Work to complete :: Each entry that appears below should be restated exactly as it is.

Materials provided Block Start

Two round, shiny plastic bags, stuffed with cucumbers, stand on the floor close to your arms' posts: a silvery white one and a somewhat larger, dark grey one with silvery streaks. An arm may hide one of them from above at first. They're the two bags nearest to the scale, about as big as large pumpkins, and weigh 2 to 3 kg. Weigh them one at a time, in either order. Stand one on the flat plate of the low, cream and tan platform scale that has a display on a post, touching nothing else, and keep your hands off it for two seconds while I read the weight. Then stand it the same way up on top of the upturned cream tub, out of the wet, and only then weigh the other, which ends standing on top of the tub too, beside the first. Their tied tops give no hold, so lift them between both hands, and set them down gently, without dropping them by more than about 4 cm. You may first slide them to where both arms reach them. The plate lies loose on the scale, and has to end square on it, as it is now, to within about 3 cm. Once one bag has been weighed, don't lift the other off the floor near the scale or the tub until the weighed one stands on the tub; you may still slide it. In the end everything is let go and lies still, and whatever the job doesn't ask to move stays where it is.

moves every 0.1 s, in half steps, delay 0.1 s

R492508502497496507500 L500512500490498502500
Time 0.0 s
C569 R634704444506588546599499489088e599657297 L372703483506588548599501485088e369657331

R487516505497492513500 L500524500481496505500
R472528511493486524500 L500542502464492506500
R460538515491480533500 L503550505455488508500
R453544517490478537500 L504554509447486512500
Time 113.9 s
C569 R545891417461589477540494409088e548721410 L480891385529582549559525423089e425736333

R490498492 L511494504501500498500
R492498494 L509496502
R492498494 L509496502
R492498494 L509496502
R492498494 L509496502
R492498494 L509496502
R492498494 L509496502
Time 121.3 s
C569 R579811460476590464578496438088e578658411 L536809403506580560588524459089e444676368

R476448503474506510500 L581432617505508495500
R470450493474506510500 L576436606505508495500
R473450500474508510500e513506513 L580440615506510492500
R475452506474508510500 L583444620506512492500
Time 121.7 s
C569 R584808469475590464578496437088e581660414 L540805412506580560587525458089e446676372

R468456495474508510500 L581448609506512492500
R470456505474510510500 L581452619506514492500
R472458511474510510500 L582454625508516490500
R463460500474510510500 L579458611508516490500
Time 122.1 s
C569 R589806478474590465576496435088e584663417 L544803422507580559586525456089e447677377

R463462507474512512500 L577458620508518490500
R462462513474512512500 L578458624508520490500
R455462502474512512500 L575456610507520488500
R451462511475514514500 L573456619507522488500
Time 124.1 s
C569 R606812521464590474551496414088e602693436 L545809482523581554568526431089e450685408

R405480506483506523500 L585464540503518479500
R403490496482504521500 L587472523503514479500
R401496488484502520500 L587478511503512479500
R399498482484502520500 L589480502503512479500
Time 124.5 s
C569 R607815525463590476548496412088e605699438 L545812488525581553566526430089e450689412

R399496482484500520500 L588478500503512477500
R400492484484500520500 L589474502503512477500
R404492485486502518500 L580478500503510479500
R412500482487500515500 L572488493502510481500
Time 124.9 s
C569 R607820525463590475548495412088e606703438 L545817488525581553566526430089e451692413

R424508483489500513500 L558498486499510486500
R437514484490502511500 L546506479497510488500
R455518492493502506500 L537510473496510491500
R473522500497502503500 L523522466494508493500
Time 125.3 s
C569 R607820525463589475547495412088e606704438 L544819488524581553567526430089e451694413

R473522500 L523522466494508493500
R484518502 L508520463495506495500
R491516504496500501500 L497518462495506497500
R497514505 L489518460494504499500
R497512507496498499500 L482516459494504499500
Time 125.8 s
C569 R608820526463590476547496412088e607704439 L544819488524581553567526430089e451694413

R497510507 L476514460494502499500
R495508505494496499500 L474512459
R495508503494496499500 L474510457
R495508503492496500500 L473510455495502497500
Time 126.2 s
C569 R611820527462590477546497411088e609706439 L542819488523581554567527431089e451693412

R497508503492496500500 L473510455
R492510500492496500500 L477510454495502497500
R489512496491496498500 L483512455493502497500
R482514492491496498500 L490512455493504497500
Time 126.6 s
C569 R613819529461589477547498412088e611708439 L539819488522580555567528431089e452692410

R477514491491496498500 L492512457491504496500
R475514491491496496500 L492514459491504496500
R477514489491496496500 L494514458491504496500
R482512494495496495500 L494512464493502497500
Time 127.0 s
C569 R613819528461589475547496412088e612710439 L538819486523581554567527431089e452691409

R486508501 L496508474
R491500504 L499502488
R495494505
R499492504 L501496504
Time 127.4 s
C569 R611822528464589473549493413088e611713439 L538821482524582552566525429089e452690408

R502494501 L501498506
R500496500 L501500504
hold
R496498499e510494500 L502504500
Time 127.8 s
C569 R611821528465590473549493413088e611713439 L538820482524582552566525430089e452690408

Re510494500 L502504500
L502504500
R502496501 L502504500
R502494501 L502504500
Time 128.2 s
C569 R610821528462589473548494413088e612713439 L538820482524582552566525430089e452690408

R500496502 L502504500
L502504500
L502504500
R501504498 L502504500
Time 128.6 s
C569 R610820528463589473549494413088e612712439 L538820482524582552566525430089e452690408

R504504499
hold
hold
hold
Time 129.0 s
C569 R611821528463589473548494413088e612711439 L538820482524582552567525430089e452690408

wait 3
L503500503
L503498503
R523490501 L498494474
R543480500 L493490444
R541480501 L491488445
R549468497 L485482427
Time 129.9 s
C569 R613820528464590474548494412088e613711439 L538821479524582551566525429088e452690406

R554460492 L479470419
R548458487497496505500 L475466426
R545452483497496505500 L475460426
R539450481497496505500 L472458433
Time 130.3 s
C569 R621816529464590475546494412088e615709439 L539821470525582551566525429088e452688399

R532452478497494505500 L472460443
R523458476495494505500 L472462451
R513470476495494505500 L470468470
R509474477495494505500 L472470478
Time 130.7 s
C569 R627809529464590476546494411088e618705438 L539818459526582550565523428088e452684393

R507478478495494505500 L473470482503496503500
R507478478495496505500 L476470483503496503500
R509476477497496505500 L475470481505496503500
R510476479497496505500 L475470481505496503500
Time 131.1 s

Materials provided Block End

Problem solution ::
Two round, shiny plastic bags, stuffed with cucumbers, stand on the floor close to your arms' posts: a silvery white one and a somewhat larger, dark grey one with silvery streaks. An arm may hide one of them from above at first. They're the two bags nearest to the scale, about as big as large pumpkins, and weigh 2 to 3 kg. Weigh them one at a time, in either order. Stand one on the flat plate of the low, cream and tan platform scale that has a display on a post, touching nothing else, and keep your hands off it for two seconds while I read the weight. Then stand it the same way up on top of the upturned cream tub, out of the wet, and only then weigh the other, which ends standing on top of the tub too, beside the first. Their tied tops give no hold, so lift them between both hands, and set them down gently, without dropping them by more than about 4 cm. You may first slide them to where both arms reach them. The plate lies loose on the scale, and has to end square on it, as it is now, to within about 3 cm. Once one bag has been weighed, don't lift the other off the floor near the scale or the tub until the weighed one stands on the tub; you may still slide it. In the end everything is let go and lies still, and whatever the job doesn't ask to move stays where it is.

moves every 0.1 s, in half steps, delay 0.1 s

R492508502497496507500 L500512500490498502500
Time 0.0 s
C569 R634704444506588546599499489088e599657297 L372703483506588548599501485088e369657331

R487516505497492513500 L500524500481496505500
R472528511493486524500 L500542502464492506500
R460538515491480533500 L503550505455488508500
R453544517490478537500 L504554509447486512500
Time 113.9 s
C569 R545891417461589477540494409088e548721410 L480891385529582549559525423089e425736333

R490498492 L511494504501500498500
R492498494 L509496502
R492498494 L509496502
R492498494 L509496502
R492498494 L509496502
R492498494 L509496502
R492498494 L509496502
Time 121.3 s
C569 R579811460476590464578496438088e578658411 L536809403506580560588524459089e444676368

R476448503474506510500 L581432617505508495500
R470450493474506510500 L576436606505508495500
R473450500474508510500e513506513 L580440615506510492500
R475452506474508510500 L583444620506512492500
Time 121.7 s
C569 R584808469475590464578496437088e581660414 L540805412506580560587525458089e446676372

R468456495474508510500 L581448609506512492500
R470456505474510510500 L581452619506514492500
R472458511474510510500 L582454625508516490500
R463460500474510510500 L579458611508516490500
Time 122.1 s
C569 R589806478474590465576496435088e584663417 L544803422507580559586525456089e447677377

R463462507474512512500 L577458620508518490500
R462462513474512512500 L578458624508520490500
R455462502474512512500 L575456610507520488500
R451462511475514514500 L573456619507522488500
Time 124.1 s
C569 R606812521464590474551496414088e602693436 L545809482523581554568526431089e450685408

R405480506483506523500 L585464540503518479500
R403490496482504521500 L587472523503514479500
R401496488484502520500 L587478511503512479500
R399498482484502520500 L589480502503512479500
Time 124.5 s
C569 R607815525463590476548496412088e605699438 L545812488525581553566526430089e450689412

R399496482484500520500 L588478500503512477500
R400492484484500520500 L589474502503512477500
R404492485486502518500 L580478500503510479500
R412500482487500515500 L572488493502510481500
Time 124.9 s
C569 R607820525463590475548495412088e606703438 L545817488525581553566526430089e451692413

R424508483489500513500 L558498486499510486500
R437514484490502511500 L546506479497510488500
R455518492493502506500 L537510473496510491500
R473522500497502503500 L523522466494508493500
Time 125.3 s
C569 R607820525463589475547495412088e606704438 L544819488524581553567526430089e451694413

R473522500 L523522466494508493500
R484518502 L508520463495506495500
R491516504496500501500 L497518462495506497500
R497514505 L489518460494504499500
R497512507496498499500 L482516459494504499500
Time 125.8 s
C569 R608820526463590476547496412088e607704439 L544819488524581553567526430089e451694413

R497510507 L476514460494502499500
R495508505494496499500 L474512459
R495508503494496499500 L474510457
R495508503492496500500 L473510455495502497500
Time 126.2 s
C569 R611820527462590477546497411088e609706439 L542819488523581554567527431089e451693412

R497508503492496500500 L473510455
R492510500492496500500 L477510454495502497500
R489512496491496498500 L483512455493502497500
R482514492491496498500 L490512455493504497500
Time 126.6 s
C569 R613819529461589477547498412088e611708439 L539819488522580555567528431089e452692410

R477514491491496498500 L492512457491504496500
R475514491491496496500 L492514459491504496500
R477514489491496496500 L494514458491504496500
R482512494495496495500 L494512464493502497500
Time 127.0 s
C569 R613819528461589475547496412088e612710439 L538819486523581554567527431089e452691409

R486508501 L496508474
R491500504 L499502488
R495494505
R499492504 L501496504
Time 127.4 s
C569 R611822528464589473549493413088e611713439 L538821482524582552566525429089e452690408

R502494501 L501498506
R500496500 L501500504
hold
R496498499e510494500 L502504500
Time 127.8 s
C569 R611821528465590473549493413088e611713439 L538820482524582552566525430089e452690408

Re510494500 L502504500
L502504500
R502496501 L502504500
R502494501 L502504500
Time 128.2 s
C569 R610821528462589473548494413088e612713439 L538820482524582552566525430089e452690408

R500496502 L502504500
L502504500
L502504500
R501504498 L502504500
Time 128.6 s
C569 R610820528463589473549494413088e612712439 L538820482524582552566525430089e452690408

R504504499
hold
hold
hold
Time 129.0 s
C569 R611821528463589473548494413088e612711439 L538820482524582552567525430089e452690408

wait 3
L503500503
L503498503
R523490501 L498494474
R543480500 L493490444
R541480501 L491488445
R549468497 L485482427
Time 129.9 s
C569 R613820528464590474548494412088e613711439 L538821479524582551566525429088e452690406

R554460492 L479470419
R548458487497496505500 L475466426
R545452483497496505500 L475460426
R539450481497496505500 L472458433
Time 130.3 s
C569 R621816529464590475546494412088e615709439 L539821470525582551566525429088e452688399

R532452478497494505500 L472460443
R523458476495494505500 L472462451
R513470476495494505500 L470468470
R509474477495494505500 L472470478
Time 130.7 s
C569 R627809529464590476546494411088e618705438 L539818459526582550565523428088e452684393

R507478478495494505500 L473470482503496503500
R507478478495496505500 L476470483503496503500
R509476477497496505500 L475470481505496503500
R510476479497496505500 L475470481505496503500
Time 131.1 s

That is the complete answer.